As a FIFA Men’s World Cup consumer (and a still heartbroken USMNT fan), Lenovo’s impact on viewing is quite noticeable. FIFA’s official technology partner has stretched across so many aspects of the game, which we’ve covered previously.
But the feature that’s become a surprise star around this three-country football fiesta is the Referee View. It’s been an enjoyable progression for Tolga Kurtoglu, Lenovo’s chief technology officer, to watch the tech take over the replay experience served to viewers.
“I don’t know if you’ve noticed or not, but it was more sparingly used at the very beginning in the opening game,” Kurtoglu said. “And then we’ve gotten overwhelmingly positive feedback about the AI cam — the referee cam — and the replays and the fan enthusiasm around that.”

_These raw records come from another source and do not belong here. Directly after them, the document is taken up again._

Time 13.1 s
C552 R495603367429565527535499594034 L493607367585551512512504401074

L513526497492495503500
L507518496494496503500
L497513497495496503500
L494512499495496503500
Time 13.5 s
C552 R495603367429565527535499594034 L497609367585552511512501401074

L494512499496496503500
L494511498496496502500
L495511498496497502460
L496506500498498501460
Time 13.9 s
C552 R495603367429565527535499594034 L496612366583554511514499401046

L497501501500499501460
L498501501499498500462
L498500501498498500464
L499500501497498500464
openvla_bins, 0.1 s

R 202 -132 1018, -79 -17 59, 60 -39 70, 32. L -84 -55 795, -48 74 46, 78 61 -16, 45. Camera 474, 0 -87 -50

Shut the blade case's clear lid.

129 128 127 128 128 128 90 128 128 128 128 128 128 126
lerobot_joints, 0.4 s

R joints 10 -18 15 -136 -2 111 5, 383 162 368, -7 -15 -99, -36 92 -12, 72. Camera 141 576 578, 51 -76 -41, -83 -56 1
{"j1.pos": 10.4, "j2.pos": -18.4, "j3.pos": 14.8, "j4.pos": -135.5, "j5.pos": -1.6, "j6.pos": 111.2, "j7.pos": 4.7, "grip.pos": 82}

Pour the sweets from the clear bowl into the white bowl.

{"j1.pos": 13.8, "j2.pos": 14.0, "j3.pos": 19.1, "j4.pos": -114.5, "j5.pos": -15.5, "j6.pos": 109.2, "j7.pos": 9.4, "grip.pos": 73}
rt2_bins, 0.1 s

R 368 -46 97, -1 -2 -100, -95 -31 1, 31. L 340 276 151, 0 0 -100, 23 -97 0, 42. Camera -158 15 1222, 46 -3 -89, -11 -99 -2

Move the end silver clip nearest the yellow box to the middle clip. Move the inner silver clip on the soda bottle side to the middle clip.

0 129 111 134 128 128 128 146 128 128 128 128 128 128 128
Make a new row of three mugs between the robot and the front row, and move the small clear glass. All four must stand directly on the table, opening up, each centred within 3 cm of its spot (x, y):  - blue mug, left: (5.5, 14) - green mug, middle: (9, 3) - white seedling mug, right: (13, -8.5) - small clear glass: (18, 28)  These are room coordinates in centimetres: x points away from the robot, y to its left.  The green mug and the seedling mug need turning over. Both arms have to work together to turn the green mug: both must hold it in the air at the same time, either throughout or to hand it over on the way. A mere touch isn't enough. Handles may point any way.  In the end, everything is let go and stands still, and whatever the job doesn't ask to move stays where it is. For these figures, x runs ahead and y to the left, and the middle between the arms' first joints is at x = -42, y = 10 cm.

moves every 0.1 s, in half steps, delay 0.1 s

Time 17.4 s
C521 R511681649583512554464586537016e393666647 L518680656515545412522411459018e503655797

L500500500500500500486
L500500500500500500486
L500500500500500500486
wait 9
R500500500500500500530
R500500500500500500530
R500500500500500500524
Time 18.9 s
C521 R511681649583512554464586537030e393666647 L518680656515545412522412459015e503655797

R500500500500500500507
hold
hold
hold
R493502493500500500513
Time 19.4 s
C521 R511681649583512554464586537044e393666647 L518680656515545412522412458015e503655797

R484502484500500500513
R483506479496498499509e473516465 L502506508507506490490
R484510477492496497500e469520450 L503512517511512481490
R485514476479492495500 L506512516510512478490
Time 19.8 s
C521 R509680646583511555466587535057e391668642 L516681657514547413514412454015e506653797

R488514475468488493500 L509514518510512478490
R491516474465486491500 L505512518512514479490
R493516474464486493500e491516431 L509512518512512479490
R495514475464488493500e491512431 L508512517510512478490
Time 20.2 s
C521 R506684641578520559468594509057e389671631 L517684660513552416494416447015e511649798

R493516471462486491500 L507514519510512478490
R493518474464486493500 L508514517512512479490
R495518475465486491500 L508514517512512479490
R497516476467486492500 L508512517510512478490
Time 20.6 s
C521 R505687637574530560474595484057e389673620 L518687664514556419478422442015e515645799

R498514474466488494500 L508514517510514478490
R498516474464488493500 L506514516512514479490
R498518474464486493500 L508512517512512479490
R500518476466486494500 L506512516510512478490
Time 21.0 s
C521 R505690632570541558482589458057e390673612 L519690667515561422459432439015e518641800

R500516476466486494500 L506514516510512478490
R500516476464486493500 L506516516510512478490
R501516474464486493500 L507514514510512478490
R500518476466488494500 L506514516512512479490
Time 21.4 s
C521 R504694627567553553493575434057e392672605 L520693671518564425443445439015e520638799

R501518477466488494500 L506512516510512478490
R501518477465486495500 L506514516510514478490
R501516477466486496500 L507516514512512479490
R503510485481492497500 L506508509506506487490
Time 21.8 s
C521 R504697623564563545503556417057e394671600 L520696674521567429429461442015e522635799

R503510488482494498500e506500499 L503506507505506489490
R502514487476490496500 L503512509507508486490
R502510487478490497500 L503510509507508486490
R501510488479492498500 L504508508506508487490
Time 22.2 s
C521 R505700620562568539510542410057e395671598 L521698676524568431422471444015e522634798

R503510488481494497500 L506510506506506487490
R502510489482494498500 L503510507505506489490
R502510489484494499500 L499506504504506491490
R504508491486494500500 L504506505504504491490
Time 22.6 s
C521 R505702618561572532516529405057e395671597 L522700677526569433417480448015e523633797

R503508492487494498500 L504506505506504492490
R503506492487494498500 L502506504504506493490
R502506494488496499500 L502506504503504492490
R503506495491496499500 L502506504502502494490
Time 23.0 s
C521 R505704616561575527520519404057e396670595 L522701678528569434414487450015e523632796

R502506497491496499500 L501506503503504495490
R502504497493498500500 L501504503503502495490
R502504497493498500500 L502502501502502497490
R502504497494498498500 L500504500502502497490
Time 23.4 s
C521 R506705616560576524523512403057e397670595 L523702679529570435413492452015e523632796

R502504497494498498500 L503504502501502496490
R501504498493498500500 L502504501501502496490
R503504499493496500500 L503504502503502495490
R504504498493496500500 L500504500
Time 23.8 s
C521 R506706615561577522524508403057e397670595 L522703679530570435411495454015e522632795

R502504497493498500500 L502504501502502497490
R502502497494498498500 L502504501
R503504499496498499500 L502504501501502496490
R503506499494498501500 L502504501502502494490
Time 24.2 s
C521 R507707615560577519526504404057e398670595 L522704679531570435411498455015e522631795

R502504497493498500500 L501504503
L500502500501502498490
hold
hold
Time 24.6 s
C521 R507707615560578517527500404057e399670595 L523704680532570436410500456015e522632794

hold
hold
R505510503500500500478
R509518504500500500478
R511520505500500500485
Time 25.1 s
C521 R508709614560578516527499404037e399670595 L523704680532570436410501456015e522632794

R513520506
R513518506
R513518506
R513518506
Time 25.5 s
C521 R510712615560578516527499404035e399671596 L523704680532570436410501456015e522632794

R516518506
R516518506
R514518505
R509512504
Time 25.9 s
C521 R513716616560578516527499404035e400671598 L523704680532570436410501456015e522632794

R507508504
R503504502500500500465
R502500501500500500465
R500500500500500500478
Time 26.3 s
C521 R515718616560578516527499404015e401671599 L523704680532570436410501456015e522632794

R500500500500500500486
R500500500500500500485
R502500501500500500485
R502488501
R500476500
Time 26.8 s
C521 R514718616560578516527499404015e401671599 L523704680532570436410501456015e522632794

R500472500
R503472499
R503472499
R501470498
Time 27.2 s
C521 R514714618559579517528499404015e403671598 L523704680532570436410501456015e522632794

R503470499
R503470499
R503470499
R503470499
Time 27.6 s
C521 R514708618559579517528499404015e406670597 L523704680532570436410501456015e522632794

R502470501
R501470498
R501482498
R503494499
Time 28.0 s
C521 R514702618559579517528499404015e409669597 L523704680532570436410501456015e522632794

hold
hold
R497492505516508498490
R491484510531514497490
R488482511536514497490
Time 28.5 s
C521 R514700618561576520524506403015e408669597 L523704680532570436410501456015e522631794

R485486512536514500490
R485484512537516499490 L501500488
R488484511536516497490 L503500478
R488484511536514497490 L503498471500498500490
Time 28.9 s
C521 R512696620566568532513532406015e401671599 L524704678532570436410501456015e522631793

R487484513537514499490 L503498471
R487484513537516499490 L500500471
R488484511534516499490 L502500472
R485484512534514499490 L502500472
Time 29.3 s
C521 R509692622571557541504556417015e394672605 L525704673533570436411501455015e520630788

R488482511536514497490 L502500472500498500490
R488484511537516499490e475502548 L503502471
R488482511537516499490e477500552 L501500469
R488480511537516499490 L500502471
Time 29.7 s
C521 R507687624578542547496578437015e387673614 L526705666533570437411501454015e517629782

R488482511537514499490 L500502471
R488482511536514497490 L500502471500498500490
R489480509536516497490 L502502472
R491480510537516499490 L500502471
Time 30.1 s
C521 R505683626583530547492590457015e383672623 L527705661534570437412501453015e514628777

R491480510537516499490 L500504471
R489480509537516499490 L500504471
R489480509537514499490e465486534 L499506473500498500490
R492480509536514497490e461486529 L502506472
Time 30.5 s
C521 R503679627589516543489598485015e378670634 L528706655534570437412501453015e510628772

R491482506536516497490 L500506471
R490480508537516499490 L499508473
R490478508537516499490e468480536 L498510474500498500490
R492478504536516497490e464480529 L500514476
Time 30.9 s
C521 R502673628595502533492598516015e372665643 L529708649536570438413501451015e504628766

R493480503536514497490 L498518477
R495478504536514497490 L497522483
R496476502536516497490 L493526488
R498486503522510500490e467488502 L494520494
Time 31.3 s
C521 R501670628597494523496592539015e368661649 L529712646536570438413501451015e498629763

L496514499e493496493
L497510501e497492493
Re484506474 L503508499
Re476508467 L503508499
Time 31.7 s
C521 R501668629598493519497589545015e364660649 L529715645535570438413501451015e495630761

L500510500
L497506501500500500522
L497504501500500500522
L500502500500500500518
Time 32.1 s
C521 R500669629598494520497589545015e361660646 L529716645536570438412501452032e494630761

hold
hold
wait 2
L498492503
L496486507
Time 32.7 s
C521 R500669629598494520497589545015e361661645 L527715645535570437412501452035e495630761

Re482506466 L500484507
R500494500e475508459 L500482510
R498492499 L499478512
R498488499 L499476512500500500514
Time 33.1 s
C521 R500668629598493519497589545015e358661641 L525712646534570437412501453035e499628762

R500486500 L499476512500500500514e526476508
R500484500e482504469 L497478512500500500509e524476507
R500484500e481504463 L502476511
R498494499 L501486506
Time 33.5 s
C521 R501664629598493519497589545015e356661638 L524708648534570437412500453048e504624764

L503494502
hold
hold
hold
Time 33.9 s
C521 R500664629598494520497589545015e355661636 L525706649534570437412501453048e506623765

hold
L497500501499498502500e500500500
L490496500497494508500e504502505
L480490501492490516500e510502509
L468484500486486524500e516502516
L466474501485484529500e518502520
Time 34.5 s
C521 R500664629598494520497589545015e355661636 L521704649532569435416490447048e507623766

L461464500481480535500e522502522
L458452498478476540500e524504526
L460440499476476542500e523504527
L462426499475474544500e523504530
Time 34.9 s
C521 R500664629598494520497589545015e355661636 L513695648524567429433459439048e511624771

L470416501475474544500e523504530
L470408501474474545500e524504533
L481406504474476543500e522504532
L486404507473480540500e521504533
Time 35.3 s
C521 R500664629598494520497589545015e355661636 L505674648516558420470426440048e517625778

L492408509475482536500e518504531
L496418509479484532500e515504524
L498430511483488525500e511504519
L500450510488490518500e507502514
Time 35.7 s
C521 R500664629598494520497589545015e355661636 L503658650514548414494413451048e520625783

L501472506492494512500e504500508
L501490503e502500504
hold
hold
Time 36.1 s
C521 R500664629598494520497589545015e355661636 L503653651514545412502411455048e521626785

Making it possible is the use of AI to stabilize the view, which was a necessity to secure usable footage. As you can imagine, the raw version of the view is all over the place and choppy because the official is running and moving their head around to keep up with the action and track the ball.
And frankly, it does enhance the view: When Lionel Messi scored against Cabo Verde last week, a flick over the keeper, I found that the Referee View made me relish the quality of the goal even more.
Referee View is the culmination of multiple years’ worth of work. Lenovo and FIFA announced their deal in October 2024, and ideation started immediately after, Kurtoglu said. The ref cam, as my SBJ Tech colleague Joe Lemire wrote last year, was tested during last summer’s Club World Cup, along with the advanced semi-automated offside technology (SAOT) and other key products starring now.
Kurtoglu said the growth of Referee View has come from agile deployment, where feedback is immediately pivoted into enhancements as the tech continues to grow and refine. And along with the entertainment value, Referee View has become an integrity boost around the game as well, Kurtoglu added.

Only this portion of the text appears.